Practical Concerns when Using AI
  • Lack of Transparency: AI models often lack transparency and the ability to explain their predictions and decisions. This is known as the "black-box" problem. Some AI tools, like Microsoft Copilot, mitigate this issue by citing sources of information in its answers. 
  • Lack of Specialized Knowledge: AI is designed to answer general prompts; very specific in-depth knowledge might require a plug-in for specialized knowledge, most of which are designed for ChatGPT. If you are, for example, a chemistry professor, you may AI to be unhelpful for your students. 
  • Fabricated Answers: AI has been known to make things up in answering questions – a defect that has been termed “hallucinations” – so you must verify the information AI provides. Incorrect or misleading results could be caused by a variety of factors, including insufficient training data, incorrect assumptions made by the model or biases in the data used to train the model. 

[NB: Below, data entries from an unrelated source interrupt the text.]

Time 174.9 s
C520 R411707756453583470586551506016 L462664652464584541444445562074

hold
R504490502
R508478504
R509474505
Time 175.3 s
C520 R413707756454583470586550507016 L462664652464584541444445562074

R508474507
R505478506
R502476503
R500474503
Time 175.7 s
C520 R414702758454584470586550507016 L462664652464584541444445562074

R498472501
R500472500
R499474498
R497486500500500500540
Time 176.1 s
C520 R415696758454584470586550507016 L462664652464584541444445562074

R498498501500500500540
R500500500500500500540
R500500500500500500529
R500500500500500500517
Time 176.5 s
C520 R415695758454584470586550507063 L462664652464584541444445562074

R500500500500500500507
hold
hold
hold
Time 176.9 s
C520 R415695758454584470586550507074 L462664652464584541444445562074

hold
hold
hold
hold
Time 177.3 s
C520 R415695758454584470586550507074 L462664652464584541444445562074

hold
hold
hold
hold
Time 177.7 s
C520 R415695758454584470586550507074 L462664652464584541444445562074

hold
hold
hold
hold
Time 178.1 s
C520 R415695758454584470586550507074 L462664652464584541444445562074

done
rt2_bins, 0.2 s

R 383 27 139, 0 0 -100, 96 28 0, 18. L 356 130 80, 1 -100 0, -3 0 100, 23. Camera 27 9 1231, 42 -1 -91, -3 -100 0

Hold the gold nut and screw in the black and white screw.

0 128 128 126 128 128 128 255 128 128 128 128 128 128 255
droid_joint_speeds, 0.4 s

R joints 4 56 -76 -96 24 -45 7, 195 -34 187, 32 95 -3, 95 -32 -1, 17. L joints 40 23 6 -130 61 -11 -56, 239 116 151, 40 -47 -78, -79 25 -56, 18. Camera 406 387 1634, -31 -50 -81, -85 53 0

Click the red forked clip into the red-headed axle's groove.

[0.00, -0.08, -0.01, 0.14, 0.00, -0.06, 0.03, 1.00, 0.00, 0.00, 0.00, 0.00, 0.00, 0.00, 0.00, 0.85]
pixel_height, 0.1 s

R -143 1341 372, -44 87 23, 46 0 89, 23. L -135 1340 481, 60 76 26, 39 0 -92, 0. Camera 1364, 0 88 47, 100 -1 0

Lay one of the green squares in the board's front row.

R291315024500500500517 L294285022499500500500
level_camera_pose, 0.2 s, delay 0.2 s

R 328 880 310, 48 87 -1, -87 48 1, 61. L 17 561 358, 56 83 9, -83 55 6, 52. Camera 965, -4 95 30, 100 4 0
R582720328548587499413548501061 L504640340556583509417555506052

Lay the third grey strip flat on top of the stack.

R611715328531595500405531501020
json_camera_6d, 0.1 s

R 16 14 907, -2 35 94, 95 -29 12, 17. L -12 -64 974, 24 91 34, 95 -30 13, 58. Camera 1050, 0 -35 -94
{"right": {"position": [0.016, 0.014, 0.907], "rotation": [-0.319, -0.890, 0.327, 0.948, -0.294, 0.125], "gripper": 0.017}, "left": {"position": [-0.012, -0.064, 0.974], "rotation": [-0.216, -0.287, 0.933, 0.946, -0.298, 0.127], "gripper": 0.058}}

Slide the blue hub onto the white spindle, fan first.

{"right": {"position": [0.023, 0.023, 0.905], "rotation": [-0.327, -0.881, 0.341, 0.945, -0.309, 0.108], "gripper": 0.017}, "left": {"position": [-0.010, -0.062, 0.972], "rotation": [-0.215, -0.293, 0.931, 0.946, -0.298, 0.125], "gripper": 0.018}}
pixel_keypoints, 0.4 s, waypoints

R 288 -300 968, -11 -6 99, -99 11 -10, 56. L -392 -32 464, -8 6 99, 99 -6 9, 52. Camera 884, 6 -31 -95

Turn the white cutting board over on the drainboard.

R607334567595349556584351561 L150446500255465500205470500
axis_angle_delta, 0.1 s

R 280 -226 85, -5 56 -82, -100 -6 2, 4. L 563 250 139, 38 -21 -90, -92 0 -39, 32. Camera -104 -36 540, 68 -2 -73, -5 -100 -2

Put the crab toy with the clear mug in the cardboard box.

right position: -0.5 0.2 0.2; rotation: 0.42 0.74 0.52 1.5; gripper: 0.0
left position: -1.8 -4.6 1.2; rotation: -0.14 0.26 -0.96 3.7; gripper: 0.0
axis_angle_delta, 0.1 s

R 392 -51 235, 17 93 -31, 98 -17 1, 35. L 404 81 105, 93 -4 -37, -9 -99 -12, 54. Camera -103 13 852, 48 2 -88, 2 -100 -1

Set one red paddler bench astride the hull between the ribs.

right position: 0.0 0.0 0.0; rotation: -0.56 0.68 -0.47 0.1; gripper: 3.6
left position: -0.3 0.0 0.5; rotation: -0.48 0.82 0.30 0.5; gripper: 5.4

  • Imprecise Results: Detailed prompts help, but in some cases, AI just can’t quite deliver the response you seek. A user’s understanding of prompt engineering and the continual improvement of available tools will help improve this issue. 
  • Biases: 
    • Sample Bias: sample is too small or not representative of the population 
    • Programmatic Morality Bias: AI doesn’t know right from wrong 
    • Ignorance Bias: users blindly believing results 
    • Overton Window Bias: views change over time and AI doesn’t understand that and cannot detect controversy 
    • Deference Bias: users believe AI has wisdom 
  • Amplification of Propaganda: AI amplifies propaganda if the materials are included in its learning model. “Fake news” and “deep fakes” are a legitimate concern as AI becomes more prevalent and advanced.